In the given figure, ∠BCD = 75°, O is center of the circle and chord AB = chord AD. Find :

(i) ∠BOD

(ii) ∠ODB

(iii) ∠BAO

(i) We know that,

The angle subtended by an arc of a circle at its center is twice the angle it subtends anywhere on the circle's circumference.

∴ ∠BOD = 2∠BCD

⇒ ∠BOD = 2 × 75° = 150°.

Hence, ∠BOD = 150°.

(ii) Join BD.

In △ BOD,

⇒ OD = OB (Both equal to radius of circle)

⇒ ∠ODB = ∠OBD = x (let) (Angles opposite to equal sides are equal)

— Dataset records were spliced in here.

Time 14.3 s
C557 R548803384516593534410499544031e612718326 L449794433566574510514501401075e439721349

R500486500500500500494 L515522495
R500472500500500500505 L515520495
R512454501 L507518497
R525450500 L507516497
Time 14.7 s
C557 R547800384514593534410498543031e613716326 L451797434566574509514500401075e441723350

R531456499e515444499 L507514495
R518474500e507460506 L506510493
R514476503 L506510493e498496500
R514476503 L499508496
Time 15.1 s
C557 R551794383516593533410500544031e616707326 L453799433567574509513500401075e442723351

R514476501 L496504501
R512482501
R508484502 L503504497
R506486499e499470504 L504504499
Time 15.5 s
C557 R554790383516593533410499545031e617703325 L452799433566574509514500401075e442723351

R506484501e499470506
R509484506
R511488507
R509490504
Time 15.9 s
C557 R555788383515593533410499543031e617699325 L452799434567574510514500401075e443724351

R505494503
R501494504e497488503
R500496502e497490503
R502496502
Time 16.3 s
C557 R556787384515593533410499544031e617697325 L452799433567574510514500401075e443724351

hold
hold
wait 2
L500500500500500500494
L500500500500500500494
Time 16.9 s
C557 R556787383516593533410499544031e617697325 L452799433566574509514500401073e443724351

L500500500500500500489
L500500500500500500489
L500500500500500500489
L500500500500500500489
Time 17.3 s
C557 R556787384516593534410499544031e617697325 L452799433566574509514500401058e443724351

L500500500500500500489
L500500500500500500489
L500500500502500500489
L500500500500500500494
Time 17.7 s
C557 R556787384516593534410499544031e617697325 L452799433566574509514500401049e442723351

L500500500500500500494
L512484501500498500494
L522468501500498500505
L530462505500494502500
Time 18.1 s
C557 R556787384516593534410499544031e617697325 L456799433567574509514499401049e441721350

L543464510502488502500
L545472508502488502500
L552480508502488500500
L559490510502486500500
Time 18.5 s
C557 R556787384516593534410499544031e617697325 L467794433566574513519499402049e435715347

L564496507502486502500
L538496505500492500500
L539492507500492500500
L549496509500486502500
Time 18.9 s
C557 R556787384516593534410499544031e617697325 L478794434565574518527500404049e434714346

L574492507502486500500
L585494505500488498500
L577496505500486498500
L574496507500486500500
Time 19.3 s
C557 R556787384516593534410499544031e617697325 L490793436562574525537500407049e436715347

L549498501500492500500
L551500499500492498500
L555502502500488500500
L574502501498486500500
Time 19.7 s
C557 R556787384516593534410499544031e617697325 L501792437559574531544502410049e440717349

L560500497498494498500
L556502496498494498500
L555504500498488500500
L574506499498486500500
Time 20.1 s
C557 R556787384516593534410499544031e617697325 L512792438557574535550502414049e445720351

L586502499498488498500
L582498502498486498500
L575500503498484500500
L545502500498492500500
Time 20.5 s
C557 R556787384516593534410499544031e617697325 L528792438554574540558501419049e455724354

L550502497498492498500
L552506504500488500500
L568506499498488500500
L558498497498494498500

⇒ ∠BOD + ∠ODB + ∠OBD = 180° (By angle sum property)

⇒ 150° + x + x = 180°

⇒ 2x = 180° - 150°

⇒ 2x = 30°

⇒ x = $\dfrac{30°}{2}$ = 15°.

Hence, ∠ODB = 15°.

(iii) Join OA.

As equal chords of a circle subtend equal angles at the center and chord AB = chord AD, so ∠BOA = ∠DOA = a (let).

From figure,

⇒ ∠BOD = ∠BOA + ∠DOA

⇒ 150° = a + a

⇒ 150° = 2a

⇒ a = $\dfrac{150°}{2}$ = 75°

⇒ ∠BOA = 75°.

In cyclic quadrilateral ABCD,

⇒ ∠BAD + ∠BCD = 180°

⇒ ∠BAD + 75° = 180°

⇒ ∠BAD = 180° - 75° = 105°.

In △ BAD,

⇒ ∠BDA = ∠DBA = b (let) (Angles opposite to equal sides are equal)

By angle sum property,

⇒ ∠BAD + ∠BDA + ∠DBA = 180°

⇒ 105° + b + b = 180°

⇒ 2b = 180° - 105°

⇒ 2b = 75°

⇒ b = $\dfrac{75°}{2}$ = 37.5°

From figure,

⇒ ∠OBA = ∠OBD + ∠DBA = ∠OBD + b = 15° + 37.5° = 52.5°

In △ BAO,

⇒ OA = OB (Radius of same circle)

⇒ ∠BAO = ∠OBA = 52.5° (Angles opposite to equal sides are equal)

Hence, the value of ∠BAO = 52.5°.